From the October 26, 1990 edition of the Vineyard Gazette:
Vineyard celebrants of Halloween are sometimes too quick to recite ghost stories from the mainland and not those of here. In the cold season ahead Vineyarders needn’t look too far to find something going bump in the night.
Take, for instance, the ghost who resides at the county jail.
Some correctional officers insist this ghost exists. Others are skeptical. From the different Island towns, a few police officers say they’ve seen it. Others laugh at the suggestion that one could exist.
If there is any area of agreement, it is that when it comes to ghost stories among law enforcement officials working the night shift, this is the best one of them all.
“I didn’t really believe it when I started here,” says Sgt. Randolph M. Ditson, 42, a deputy sheriff who works at the jail from 11 p.m. to 7 a.m. Night after night, Mr. Ditson has spent the last eight years seeing to it that the inmates are properly secured at “lights out.” And he processes the new arrivals that are brought soon after the Vineyard bars close. Sergeant Ditson is a big man, not easily pushed or shaken by any visitor to what some humorously call the county inn.
But when Sergeant Ditson first found out there was a ghost at the jail, he says, he was quite shaken. Today he has managed to get used to him. The ghost the men call “Old Joe” is like any other inmate except that this one seems stuck on death row.
“You walk upstairs and then all of a sudden you feel it is real cool,” Sergeant Ditson says. On the ground floor, he says, he has sat at his desk and heard the water turned on in the kitchen. He has walked into the kitchen to find no one there to turn the water on. At other times, the ghost has played with the lights.
The ghost has been known to operate the typewriter and turn the radio on. “One night we heard typing and there was nobody in there typing,” Mr. Ditson says.
“He is a harmless spirit that just likes to be around.”
William L. Searle worked at the county jail from 1983 to the end of 1987. Today he works as a state environmental police officer. “Old Joe,” he says, was as much a resident of the jail as some of the regular visitors.
“There was no rhyme or reason for it. It just happened once in a while,” Mr. Searle says.

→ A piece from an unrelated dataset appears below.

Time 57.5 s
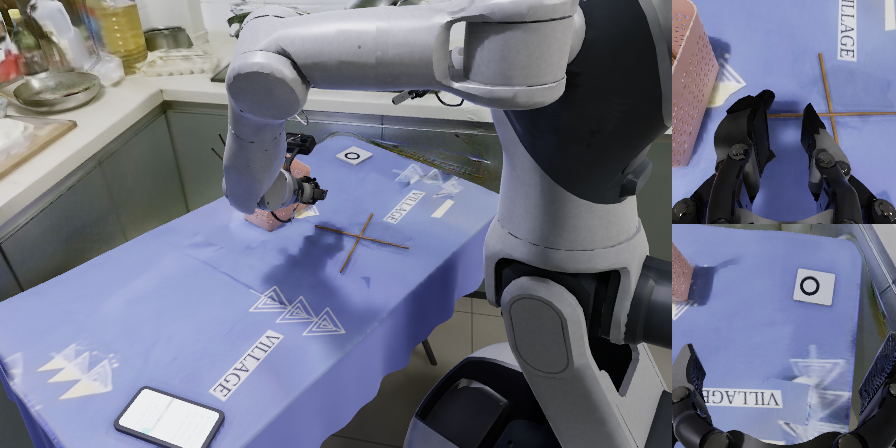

“The midnight shift was a good time to do paper work, so you would spend hours at a desk,” Mr. Searle recalls. Then upstairs, he would begin hearing someone moving down the hall. It didn’t make sense. All the inmates were supposedly locked in their cells and asleep. “I heard distinct footsteps. I cannot tell you how many times it happened. It got to a point I’d hear him walking around quite a lot. At first I thought that an inmate got out of his cell. I would go through the whole institution with the lights on and then I’d find no one,” Mr. Searle says.
The footsteps in the hallway upstairs changed to footsteps on the wooden stairs. “Then I would hear footsteps walking the full length of the ground floor hall to the office. And then I would turn around fully expecting to see someone and there would be no one,” Mr. Searle says.

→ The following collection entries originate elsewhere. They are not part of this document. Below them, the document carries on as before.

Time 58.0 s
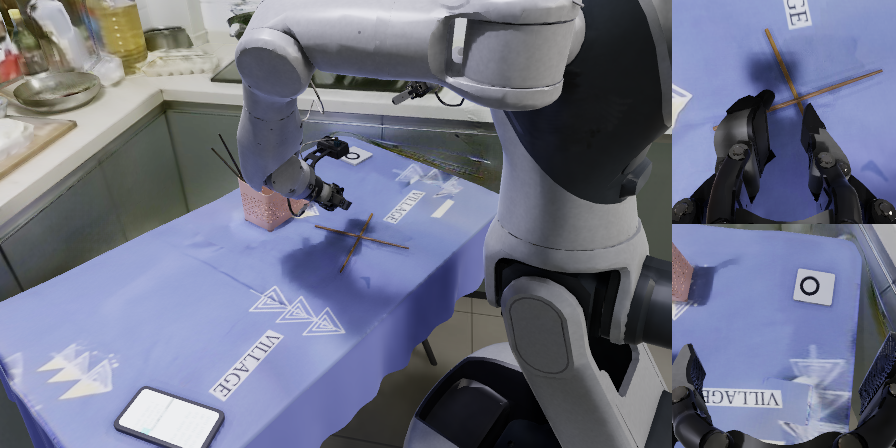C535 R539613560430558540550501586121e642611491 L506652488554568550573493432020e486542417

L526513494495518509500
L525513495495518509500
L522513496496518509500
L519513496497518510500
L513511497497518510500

Seven television monitors in the office are the extra eyes that give the officers an opportunity to keep a close watch on the activity around the jail. Few actions escape attention. Oak Bluffs police officer Robert Duart says he doesn’t believe in ghosts, but he has seen it on the monitor.
Even as a child, Mr. Duart recalled hearing stories about the ghost at the jail. “I never paid any attention to it,” he says, until later. One night Mr. Duart was observing the monitors with other correctional officers. They watched the television screen that showed a picture of the inmates’ day-room. A fuzzy image moved across the room. “You know you don’t believe, but in your subconscious there is something,” he says. From then on, Mr. Duart says: “You look over your shoulder.”

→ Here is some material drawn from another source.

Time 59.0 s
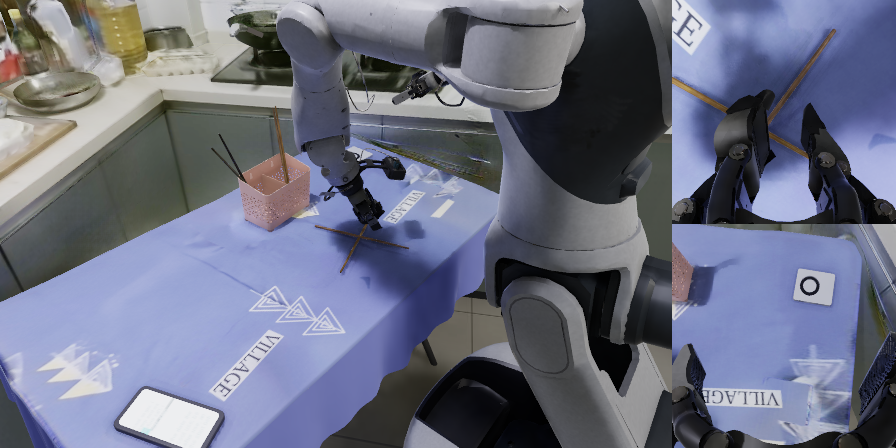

The records of the county jail tell of an old man named Joe who hung himself in his cell during the winter of 1950.
But questions of whether it is Old Joe or someone else still abound when police officers gather for coffee in the jail booking office late at night.
Sheriff Christopher S. Look said he recalls as a young man being told about a ghost Fred H. Worden, the master and keeper of the jail. Even though the ghost might not be Old Joe, it may curiously draw its origins from years before.
The original 13-cell jail was built in 1848, making the facility one of the oldest of Vineyard buildings. The granite stone that makes up each of the original cells is said to have come from Indian Hill in West Tisbury. Generations of fresh coats of gray and white paint have softened the texture of the heavy stone.
Cell windows and doors are still barred by inch-thick iron. And the ghost seems to wander knowledgeably only around the old part of the building.
“Get back in your cell,” has become the common call by correctional officers whenever Old Joe has taken to the hallways and gotten out of hand.